We have been out at conferences recently, and there is a
major shift in the investigative world to harness the power of geo-location
data. This data can provide valuable insight into the whereabouts and patterns
of groups and individuals. It is also vital when gathering intelligence and
evidence about major events. However, there are many issues analysts must
consider when they are moving to a geo-location based system and conducting
location-based investigations and monitoring.
Privacy Settings and
Restrictions
No matter how great a tool is, it cannot circumvent privacy
settings. These settings can be instituted at both the user and site level.
Ultimately, many of these privacy settings are implemented to protect users
from harm. These privacy settings may scrub geo-location data from posts and/or
restrict the flow of location-based information to real-time streams. Previously,
Foursquare allowed
applications to pull user check-in data without permission. Within the last
year, Foursquare removed this feature and now requires users to first grant
permission to applications to pull check-in data. As social media sites and
applications make changes like these to protect the privacy of individuals, it
will become increasingly difficult to base searches and monitors on
geo-location data.
Savvy Users
An example of a Facebook user who posted from his couch in Florida but tagged himself in Mali.

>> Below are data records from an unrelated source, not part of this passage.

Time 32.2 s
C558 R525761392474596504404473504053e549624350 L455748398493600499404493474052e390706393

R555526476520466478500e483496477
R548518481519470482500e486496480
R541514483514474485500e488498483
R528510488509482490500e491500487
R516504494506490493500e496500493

As we discussed last week, savvy social media users bring their own challenges to the table. These users can opt to remove
geo-location information from their content at a few different levels. First,
they can turn-off GPS tracking on their phones’ settings to prevent the device from acquiring their locations. Users can also opt to
remove geotagging from their photos which will prevent the data from being embedded in the photos’ EXIF data. Users
have another option to remove geo-location data from their posts at the
application level.
Any users who disable geo-location tagging will ultimately prevent locations
from being embedded in metadata, meaning the posts cannot be searched using
location-based means. In addition, users can enter false location data into
their profiles and posts, creating inaccurate geo-location data.
Defining the Location
Every social media site and geo-location tool defines areas
differently. One tool may use specific coordinates to map exact locations of
posts. Another may use geofencing to draw a specific area or radius around an
exact location. Both of these means are problematic. Depending on the quality
of the geo-location data collected from the device, users’ locations can often
be marked miles away from their exact location at the time of the post.

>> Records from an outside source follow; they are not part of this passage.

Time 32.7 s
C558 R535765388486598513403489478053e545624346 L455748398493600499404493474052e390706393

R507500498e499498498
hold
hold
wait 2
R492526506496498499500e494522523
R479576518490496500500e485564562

Sometimes the data about their location is collected from a user’s profile,
which means a person posting from St. Augustine, Florida who lives in New York
City may show up as making the post from New York City.
A further problem with defining locations arises from the
use of language. Some tools allow users to use words to describe their area of
interest. For instance, if we used New York City, that might encompass anything
within the areas of the Bronx, Queens, Brooklyn, Staten Island, or Manhattan.

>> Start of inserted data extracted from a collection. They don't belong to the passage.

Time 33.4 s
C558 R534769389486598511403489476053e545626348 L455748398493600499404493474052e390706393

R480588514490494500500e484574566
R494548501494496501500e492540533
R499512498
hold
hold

However, some tools will only pick up New York City and will not recognize that
synonyms include NYC or Manhattan or that neighborhoods within New York City
include areas such as Harlem and the Lower East Side. These differences can
often exclude data points from your area of interest.
Conquering the
Problem
Currently, there are many challenges investigators and
analysts face when parsing through geo-location data. Many of these issues
arise from technology. Until social media sites perfect the collection and
dissemination of geo-location data, all tools will be deficient in displaying
the information. Additionally, until developers code more comprehensive means
to categorize and disseminate geotagged data in tools, the information we can
extract from them will be limited. However, there are a few things we can do to
make our lives easier.
Foremost, we can use the language of the person or event or
topic of interest. For instance, if we are monitoring activity in a specific
neighborhood, we can use slang terms for the area, area codes, street names,
popular businesses in the area, and any other terms which may describe the
region. This can capture data which is not reliant upon geotagged metadata.
Another way to maximize the capture of geo-location data is to use a variety of
tools. Since every tool has issues collecting and displaying the applicable
geographic data, harnessing the power of a multitude of sources allows us to
build a more comprehensive data set to analyze.